Figure 6 ǀ Comparator data input interface. The screen shot shows the section for entering the data file names which are selected for comparing the control data to each other.

Data Libraries

The data base contains SIRV controls reference data sets, and accepts new .BAM, (.BED), and .CSV files data sets with the quality metrics together with the metadata from the experiment. The tool facilitates comparing data between working groups and laboratories to identify, and subsequently request potential collaborations. By these means, meta-analyses of data sets are carried out only with data sets which meet certain quality criteria, and carry similar biases.


Figure 7 ǀ SIRV SUITE Data Libraries. The screenshot shows uploaded SIRV data. The data can be searched for similarities in the meta data, and compared to each other by using the Comparator. The SIRV concordance values provide a rational argument for starting comparisons of the large accompanying data sets of the endogenous RNA.

The data library is managed by the Galaxy instance.

SIRV Suite Data Policy

The data processing service provided by Lexogen GmbH, including SIRV Suite, is a free, public, Internet accessible resource (the “Service”). Data transfer and data storage are not encrypted. If there are restrictions on the way your research data can be stored and used, please consult your local institutional review board or the project principal investigator before uploading it to any public site, including this Service. If you have protected data, large data storage requirements, or short deadlines you are encouraged to set up your own local SIRV Suite instance and not use this Service. Your access to the service may be revoked at any time for reasons deemed necessary by the operators of the Service.

You may choose to register an account with the Service. Your registration data is primarily used so you may persistently store data on the Service and use advanced SIRV Suite features such as sharing and workflows. The operators of the Service will not provide your registration data to any third party unless required to do so by law. Your access to the Service is provided under the condition that you abide by any published quotas on data storage, job submissions, or any other limitations placed on the public Service. Attempts to subvert these limits by creating multiple accounts or through any other method may result in termination of all associated accounts.

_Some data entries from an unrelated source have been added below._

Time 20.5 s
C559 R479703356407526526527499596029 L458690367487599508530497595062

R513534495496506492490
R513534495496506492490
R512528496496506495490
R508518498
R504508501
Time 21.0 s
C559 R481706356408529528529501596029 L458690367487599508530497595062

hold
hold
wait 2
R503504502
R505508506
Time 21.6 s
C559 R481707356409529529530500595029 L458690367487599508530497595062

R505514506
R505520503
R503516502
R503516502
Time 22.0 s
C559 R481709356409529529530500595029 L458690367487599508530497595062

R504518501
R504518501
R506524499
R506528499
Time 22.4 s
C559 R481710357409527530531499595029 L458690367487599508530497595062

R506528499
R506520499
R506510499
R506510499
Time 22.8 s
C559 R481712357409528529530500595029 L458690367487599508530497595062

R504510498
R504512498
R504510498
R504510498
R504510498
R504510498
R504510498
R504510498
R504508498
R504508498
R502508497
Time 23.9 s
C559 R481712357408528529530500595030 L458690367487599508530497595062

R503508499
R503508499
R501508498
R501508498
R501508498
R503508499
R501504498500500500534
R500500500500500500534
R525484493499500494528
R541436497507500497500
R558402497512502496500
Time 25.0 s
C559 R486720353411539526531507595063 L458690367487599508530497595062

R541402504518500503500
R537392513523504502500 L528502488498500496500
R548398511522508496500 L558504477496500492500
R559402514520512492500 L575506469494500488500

The Service is provided to you on an “AS IS” BASIS and WITHOUT WARRANTY, either express or implied, including, without limitation, the warranties of non-infringement, merchantability or fitness for a particular purpose. THE ENTIRE RISK AS TO THE QUALITY OF THE SERVICE IS WITH YOU. This DISCLAIMER OF WARRANTY constitutes an essential part of this service agreement.

Under no circumstances and under no legal theory, whether in tort (including negligence), contract, or otherwise, shall Lexogen GmbH be liable to anyone for any indirect, special, incidental, or consequential damages of any character arising as a result of the use of this Service including, without limitation, damages for loss of goodwill, work stoppage, computer failure or malfunction, or any and all other commercial damages or losses. This limitation of liability shall not apply to the extent applicable law prohibits such limitation.